The spam filter is even easier to use. It will probably be a bit disconcerting for those used to configuring and function before using it, but there is nothing to enter. Remember that one of the more powerful aspects of the Bayesian Learning model is the ability to determine a most likely a posteriori (MAP) hypothesis given a particular outcome. So don't be surprised when first starting the e-mail client if everything comes up as spam. 

Mozilla's Bayesian classifier needs to know what you, the user, consider to be spam. Once one or two e-mail messages are declared not to be spam, it will likely be a very long time before another e-mail message triggers a query concerning the nature of that message. At any time, however, the user can proactively intervene and declare an unmarked message to be a false negative. By declaring a message to be spam, the user effectively teaches the classifier the user's definition of spam.

 
Like all other clients such as Evolution, the Mozilla e-mail client (above) was not able to handle imbedded HTML designed for use with Outlook. Here the EU's Information Society newsletter once again fails to display a jpg (1) and a gif image (2) properly. With Outlook installed via CrossOver Office, (below) both images display correctly in the HTML-based e-mail.

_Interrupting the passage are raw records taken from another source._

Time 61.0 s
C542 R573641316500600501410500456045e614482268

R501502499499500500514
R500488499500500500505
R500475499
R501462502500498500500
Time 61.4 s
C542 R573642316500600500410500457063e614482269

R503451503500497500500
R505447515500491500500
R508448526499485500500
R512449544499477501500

Note the designation of this message as spam. All early message to be opened using Mozilla which initially sets all incoming messages as spam.
 
     
  In particular, the classifier scans the e-mail for patterns of tokens. Tokens are simply groups of symbols, which can be letters, numbers, or typographic symbols grouped in any combination. The Bayesian classifier then assigns an actual probability to the tokens it discovers. The HTML codes for colors can turn out to be just as important as a spam-indication token as five exclamation points in a row.

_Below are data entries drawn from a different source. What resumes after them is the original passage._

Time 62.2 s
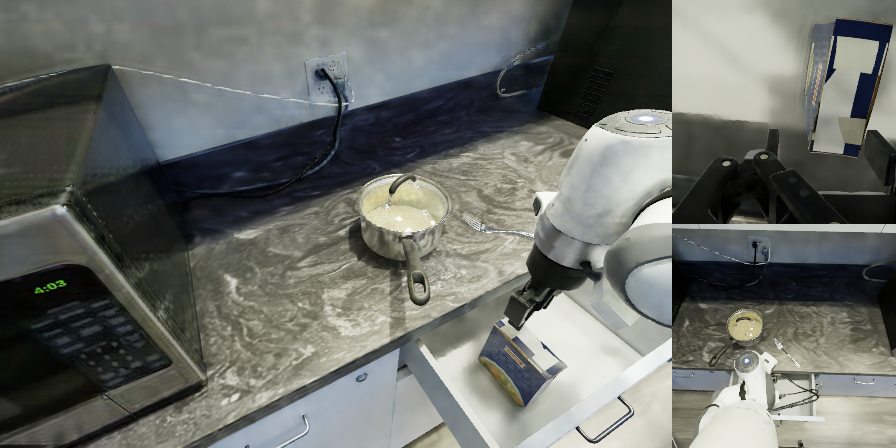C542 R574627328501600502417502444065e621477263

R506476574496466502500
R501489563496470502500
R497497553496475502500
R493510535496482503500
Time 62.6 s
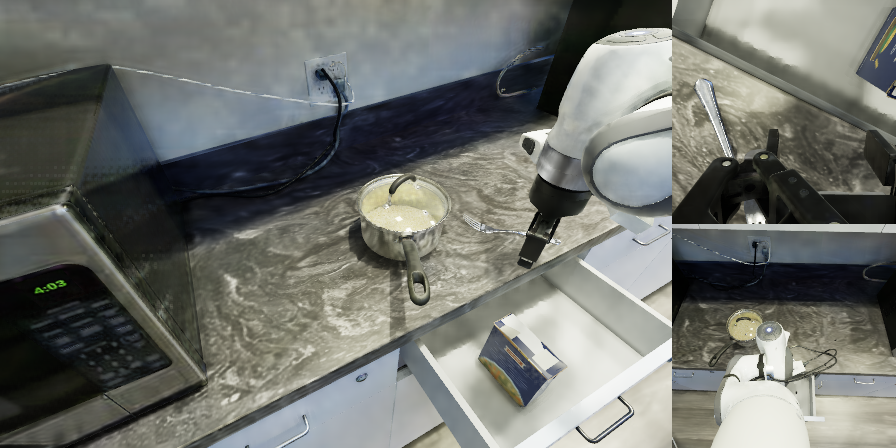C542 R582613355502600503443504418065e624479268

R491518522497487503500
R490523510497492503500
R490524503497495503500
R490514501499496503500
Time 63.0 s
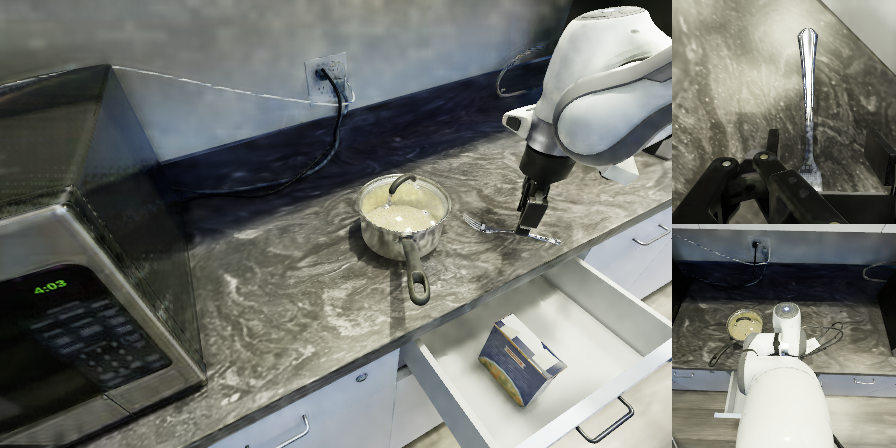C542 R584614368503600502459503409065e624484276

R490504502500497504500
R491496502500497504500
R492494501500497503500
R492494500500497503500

Finally, it is then relatively easy to manage messages that have been marked as junk and to remove junk mail. The e-mail module now has junk-mail context menu items, a “delete junk mail” menu item, and many other usability improvements for junk-mail controls.

 
       
  Joining spam in the Internet hall of shame is the pop-up, or worse, pop-under Window for advertising. These devices are proliferating across the Net making it painful to perform reasoned research for complex material. One way to block these noisome schemes is via a firewall. The Mandrake MNF Firewall can be set to block content from servers associated with the delivery of these dodgy windows. The one drawback is of course in the need to list the sites at the outset.

Mozilla can be set to decline pop-up windows, just like refusing to accept cookies, as its default configuration. Then if there are sites that utilize login screens or other legitimate automatic window launching, the user can add that site to a list of exceptions to the policy to decline.

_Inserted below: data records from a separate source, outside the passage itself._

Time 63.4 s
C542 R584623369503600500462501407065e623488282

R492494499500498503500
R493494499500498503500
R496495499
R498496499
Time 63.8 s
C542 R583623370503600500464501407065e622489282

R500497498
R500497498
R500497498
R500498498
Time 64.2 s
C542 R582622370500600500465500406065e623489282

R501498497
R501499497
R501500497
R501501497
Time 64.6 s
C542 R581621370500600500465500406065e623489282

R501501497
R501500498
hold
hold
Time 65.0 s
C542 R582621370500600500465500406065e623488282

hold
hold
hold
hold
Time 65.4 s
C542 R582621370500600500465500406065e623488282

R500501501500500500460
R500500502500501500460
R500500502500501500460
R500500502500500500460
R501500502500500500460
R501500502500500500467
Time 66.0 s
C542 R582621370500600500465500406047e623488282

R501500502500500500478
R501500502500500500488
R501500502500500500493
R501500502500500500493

The analogy to cookies carries down to a small set of icons on the bottom of the browser. These icons only appear if a cookie has been refused as part of a security policy or the launching of an unrequested window has been suppressed. This feature alone is enough to justify a switch to Mozilla.

Finally, openBench Labs made a cursory examination of the functionality of the HTML editor, dubbed Composer. For basic single-page editing, the interface to deal with text, tables, and images is quite good. Composer now supports click-and-drag dynamic image and table resizing in real-time. Unfortunately, Composer is just that, a simple single-page editor. What would be interesting would be the integration of composer with the likes of Eclipse.

 
Web sites associated with local AM radio stations are the worst offenders when it comes to pop-up and pop-under windows. That makes them perfect sites to test the effect of blocking pop-ups as a default practice. Logging on with Mozilla (above) the only indication that anything was happening was the presence of two small icons at the bottom of the browser window indicating that a pop-up window had been suppressed (1) and that a cookie request denied (2). Using IE 6.0 (below) with CrossOver Office was a visual nightmare.